Scrambled or Poached? Modelling and Environmental Signals in Alluvial Systems

Category: Time:
Wednesday, December 10, 2014 - 16:00 to 17:00
Access:
public
Room: Speaker:
Mark Macklin
Affiliation:
University of Aberstwyth
Contact:
Irina Panyushkina
Calendar Status:
confirmed

Recent numerical and physical modelling has claimed that environmental signals are entirely ‘shredded’ or ‘scrambled’ during fluvial sediment transfer processes, but landform and associated sedimentary records worldwide suggest otherwise. One probable reason for this apparent discrepancy is that many catchments contain depositional ‘niches’ , such as cutoffs, flood basins and identifiable deposits from single  large events (e.g. slackwater sediments and boulder berms), whose long term morphological evolution and associated alluvial records are not accurately reproduced by present modelling studies.
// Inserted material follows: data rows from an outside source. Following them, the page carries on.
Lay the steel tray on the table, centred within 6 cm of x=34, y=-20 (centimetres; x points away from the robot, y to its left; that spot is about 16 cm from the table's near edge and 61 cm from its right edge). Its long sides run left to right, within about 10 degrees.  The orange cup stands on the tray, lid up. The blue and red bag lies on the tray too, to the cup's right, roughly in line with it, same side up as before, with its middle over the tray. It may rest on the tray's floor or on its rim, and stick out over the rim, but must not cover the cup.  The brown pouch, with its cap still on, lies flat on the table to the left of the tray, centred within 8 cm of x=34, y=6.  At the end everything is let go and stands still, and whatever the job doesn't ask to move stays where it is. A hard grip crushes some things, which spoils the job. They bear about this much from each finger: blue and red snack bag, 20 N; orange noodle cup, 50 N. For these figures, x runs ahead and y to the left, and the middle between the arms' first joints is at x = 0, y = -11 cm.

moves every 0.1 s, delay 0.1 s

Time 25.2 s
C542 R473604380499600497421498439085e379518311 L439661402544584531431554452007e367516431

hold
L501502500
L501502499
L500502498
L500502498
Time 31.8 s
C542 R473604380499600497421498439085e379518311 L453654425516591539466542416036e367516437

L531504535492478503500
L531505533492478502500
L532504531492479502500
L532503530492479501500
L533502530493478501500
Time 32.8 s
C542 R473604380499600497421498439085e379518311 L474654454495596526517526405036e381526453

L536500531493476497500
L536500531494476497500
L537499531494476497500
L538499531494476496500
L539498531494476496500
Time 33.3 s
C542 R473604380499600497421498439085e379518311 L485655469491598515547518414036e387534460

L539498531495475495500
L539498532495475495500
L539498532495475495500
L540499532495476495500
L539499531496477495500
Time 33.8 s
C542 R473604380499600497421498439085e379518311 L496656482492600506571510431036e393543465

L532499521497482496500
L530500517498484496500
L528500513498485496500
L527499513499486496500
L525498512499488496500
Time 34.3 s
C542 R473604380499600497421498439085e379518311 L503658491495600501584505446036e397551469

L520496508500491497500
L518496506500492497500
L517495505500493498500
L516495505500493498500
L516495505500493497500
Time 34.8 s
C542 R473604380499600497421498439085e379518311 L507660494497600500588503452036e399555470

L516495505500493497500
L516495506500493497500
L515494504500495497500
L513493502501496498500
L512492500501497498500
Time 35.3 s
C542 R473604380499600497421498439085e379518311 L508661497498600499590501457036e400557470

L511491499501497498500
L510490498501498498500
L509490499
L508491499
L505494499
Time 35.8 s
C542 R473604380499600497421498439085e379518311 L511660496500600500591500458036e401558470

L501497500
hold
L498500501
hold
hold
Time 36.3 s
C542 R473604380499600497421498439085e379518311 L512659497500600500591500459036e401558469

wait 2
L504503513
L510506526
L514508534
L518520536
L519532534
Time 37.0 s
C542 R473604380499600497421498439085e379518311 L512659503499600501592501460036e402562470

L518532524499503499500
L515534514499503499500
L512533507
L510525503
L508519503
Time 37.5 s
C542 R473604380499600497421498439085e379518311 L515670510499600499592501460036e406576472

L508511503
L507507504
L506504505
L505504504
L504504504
These models transfer sediment from cell-to-cell, whereas in reality step lengths during a flood event, and the creation of an environmental record, can vary by several orders of magnitude between coarse and fine-grained material. Where modelling has confirmed field observation of alluvial records is in the variable responses of contiguous catchments to the same external forcing and the differential processing of environmental signals in different parts of a catchment, including alluvial fans and channel pattern change. In this paper I review how meta-analysis of fluvial landform and sedimentary sequences worldwide is enabling the collation and interpretation of multiple depositional niches and the reconstruction of environmental signals over a growing range of space and timescales. I suggest a re-engagement of modellers with these recent advances in the actuality of the dated fluvial sedimentary and flood event records is required. With the development and application of increasingly high resolution dating and global Earth Observation techniques, one promising research avenue would be the exploration of data mining procedures to identify new patterns and environmental signals from the systematic analysis of large landform and sedimentary data sets.